In accordance with the techniques of this disclosure, interpolation decoder module 24 analyzes information associated with at least one video frame and dynamically adjusts the frame interpolation based on the analysis. Interpolation decoder module 24 may, for example, analyze content of one or more video frames, regularity of a motion field between two or more video frames, a coding complexity associated with one or more video frames, or a combination thereof. In one example, interpolation decoder module 24 may analyze information associated with one or more reference frames (e.g., F1, F3 or both) that are used to interpolate a video frame. Alternatively, or additionally, interpolation decoder module 24 may analyze information associated with a frame-to-be-interpolated, such as a skipped video frame. Interpolation decoder module 24 may also analyze information for a plurality of frames received over a period of time, e.g., frames received over a one-second interval. The information associated with the one or more video frames may be encoded within the video frames received from encoder 12. Alternatively, interpolation decoder module 24 may generate at least a portion of the information associated with the video frames.
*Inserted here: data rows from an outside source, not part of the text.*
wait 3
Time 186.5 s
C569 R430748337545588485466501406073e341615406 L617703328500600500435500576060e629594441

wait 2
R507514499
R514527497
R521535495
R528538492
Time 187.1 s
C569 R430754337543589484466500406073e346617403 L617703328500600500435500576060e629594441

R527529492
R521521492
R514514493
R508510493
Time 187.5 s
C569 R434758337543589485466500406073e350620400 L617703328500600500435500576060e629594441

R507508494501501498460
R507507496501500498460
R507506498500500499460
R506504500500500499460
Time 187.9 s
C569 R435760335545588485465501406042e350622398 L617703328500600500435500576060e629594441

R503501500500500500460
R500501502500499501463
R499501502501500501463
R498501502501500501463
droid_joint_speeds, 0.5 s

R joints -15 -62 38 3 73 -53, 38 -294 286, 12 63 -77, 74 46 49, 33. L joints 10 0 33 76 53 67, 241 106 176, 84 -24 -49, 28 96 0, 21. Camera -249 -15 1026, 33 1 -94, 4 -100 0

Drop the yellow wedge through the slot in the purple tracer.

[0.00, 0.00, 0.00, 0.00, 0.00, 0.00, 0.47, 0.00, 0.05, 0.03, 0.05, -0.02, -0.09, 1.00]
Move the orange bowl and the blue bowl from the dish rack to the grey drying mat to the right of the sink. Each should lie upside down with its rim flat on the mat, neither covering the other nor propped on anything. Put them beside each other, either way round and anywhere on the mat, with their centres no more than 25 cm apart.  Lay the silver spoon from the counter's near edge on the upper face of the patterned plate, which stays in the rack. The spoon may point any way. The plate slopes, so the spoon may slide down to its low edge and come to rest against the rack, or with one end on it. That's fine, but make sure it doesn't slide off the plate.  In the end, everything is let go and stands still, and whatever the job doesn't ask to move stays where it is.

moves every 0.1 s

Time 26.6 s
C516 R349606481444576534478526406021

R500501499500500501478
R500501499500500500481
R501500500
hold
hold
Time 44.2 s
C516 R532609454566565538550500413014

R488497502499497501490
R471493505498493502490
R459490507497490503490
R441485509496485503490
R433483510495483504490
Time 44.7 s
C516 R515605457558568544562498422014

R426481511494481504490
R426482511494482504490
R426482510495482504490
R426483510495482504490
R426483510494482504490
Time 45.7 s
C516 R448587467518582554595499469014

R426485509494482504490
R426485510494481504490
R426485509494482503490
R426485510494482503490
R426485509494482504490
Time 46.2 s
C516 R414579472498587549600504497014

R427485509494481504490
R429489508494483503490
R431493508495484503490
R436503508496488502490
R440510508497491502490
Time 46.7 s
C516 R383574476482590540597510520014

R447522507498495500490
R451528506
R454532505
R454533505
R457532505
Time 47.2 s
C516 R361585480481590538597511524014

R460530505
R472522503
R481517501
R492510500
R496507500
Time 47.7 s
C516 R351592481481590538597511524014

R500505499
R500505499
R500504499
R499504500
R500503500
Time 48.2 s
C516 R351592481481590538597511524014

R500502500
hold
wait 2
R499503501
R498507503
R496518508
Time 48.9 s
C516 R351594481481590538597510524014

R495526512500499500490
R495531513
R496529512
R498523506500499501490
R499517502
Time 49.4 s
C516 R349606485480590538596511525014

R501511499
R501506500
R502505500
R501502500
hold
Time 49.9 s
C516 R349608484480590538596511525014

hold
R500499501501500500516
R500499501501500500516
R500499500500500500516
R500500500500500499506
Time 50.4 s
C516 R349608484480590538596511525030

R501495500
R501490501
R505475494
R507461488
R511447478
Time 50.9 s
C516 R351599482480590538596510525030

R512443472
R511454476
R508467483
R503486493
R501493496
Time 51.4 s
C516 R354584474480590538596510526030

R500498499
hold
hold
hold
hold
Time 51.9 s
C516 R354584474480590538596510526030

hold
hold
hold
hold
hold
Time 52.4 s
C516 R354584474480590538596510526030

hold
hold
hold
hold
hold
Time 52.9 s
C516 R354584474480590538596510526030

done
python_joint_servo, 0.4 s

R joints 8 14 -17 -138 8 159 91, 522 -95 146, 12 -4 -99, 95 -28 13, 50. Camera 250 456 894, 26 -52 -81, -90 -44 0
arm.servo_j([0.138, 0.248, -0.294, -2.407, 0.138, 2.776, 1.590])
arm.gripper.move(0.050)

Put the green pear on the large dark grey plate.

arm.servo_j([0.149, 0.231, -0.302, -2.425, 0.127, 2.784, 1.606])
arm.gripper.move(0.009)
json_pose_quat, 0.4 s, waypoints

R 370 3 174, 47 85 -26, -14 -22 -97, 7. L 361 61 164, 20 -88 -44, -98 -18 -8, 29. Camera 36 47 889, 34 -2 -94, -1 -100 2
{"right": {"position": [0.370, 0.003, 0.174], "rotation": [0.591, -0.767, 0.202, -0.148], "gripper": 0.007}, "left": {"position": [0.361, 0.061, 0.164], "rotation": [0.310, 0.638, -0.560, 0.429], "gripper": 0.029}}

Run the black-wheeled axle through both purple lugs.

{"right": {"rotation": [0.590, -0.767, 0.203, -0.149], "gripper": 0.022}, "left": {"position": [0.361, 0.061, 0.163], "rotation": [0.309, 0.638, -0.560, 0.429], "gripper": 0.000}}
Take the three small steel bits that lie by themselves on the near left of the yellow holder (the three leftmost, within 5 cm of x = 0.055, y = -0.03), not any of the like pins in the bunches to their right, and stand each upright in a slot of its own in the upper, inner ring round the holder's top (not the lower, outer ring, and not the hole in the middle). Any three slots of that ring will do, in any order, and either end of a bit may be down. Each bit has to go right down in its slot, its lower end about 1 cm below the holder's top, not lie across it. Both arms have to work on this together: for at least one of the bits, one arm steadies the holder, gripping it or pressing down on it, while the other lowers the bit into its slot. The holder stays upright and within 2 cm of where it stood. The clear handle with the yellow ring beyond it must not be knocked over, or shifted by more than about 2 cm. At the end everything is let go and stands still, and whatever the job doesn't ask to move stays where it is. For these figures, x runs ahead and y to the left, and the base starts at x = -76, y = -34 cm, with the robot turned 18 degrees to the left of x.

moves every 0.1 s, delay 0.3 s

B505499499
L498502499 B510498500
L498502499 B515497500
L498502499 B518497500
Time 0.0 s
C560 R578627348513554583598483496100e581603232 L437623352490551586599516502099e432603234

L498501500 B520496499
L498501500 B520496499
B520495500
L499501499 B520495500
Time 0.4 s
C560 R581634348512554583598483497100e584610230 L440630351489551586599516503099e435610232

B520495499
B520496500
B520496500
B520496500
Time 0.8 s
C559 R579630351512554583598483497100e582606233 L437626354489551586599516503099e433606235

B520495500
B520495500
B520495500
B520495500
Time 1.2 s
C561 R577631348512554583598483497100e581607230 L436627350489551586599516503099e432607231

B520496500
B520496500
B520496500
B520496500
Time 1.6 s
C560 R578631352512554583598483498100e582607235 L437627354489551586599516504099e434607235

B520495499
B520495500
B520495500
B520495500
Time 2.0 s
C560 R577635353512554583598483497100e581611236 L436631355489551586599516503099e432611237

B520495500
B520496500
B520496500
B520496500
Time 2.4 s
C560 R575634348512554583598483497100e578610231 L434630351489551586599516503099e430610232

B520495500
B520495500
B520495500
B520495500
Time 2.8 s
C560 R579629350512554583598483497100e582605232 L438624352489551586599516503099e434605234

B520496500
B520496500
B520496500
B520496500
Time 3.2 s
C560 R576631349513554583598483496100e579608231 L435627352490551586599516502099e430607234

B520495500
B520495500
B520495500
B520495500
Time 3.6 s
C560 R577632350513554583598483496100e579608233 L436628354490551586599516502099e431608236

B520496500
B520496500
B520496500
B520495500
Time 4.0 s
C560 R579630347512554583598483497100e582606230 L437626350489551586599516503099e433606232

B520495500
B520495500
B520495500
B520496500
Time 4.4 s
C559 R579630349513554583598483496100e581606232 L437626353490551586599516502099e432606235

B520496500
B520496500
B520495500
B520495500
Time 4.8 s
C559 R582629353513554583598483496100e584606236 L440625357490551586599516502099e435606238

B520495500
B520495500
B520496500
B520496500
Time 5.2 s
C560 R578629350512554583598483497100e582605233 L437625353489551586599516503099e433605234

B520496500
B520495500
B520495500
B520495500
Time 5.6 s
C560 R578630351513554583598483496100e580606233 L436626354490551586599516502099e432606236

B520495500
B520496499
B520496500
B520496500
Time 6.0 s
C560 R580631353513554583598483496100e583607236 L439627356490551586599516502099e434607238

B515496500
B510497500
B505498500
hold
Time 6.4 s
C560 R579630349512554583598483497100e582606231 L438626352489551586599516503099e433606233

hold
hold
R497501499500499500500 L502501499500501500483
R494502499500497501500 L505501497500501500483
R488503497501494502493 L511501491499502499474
Interpolation decoder module 24 dynamically adjusts a frame interpolation operation based on the analysis of the information associated with the one or more video frames. Interpolation decoder module 24 may adjust the frame interpolation operation in number of different manners. As an example, interpolation decoder module 24 may select whether to enable or disable motion compensated frame interpolation. When motion compensated frame interpolation is disabled, interpolation decoder module 24 may additionally select a different frame interpolation operation, such as a frame repeat or a frame average operation. As another example, interpolation decoder module 24 may select a video frame prediction mode to be used for frame interpolation based on the analysis. In a further example, interpolation decoder module 24 may assign different threshold values for frame interpolation based on the analysis.

The foregoing techniques may be implemented individually, or two or more of such techniques, or all of such techniques, may be implemented together in interpolation decoder module 24. A number of other elements may also be included encoding and decoding system 10, but are not specifically illustrated in FIG. 1 for simplicity and ease of illustration. The architecture illustrated in FIG. 1 is merely exemplary, as the techniques described herein may be implemented with a variety of other architectures. Moreover, the features illustrated in FIG. 1 may be realized by any suitable combination of hardware, software components, or a combination thereof. Although described in the context of interpolating skipped video frames, the techniques of this disclosure may be utilized to interpolate a video frame encoded at a reduced quality to generate a higher quality video frame.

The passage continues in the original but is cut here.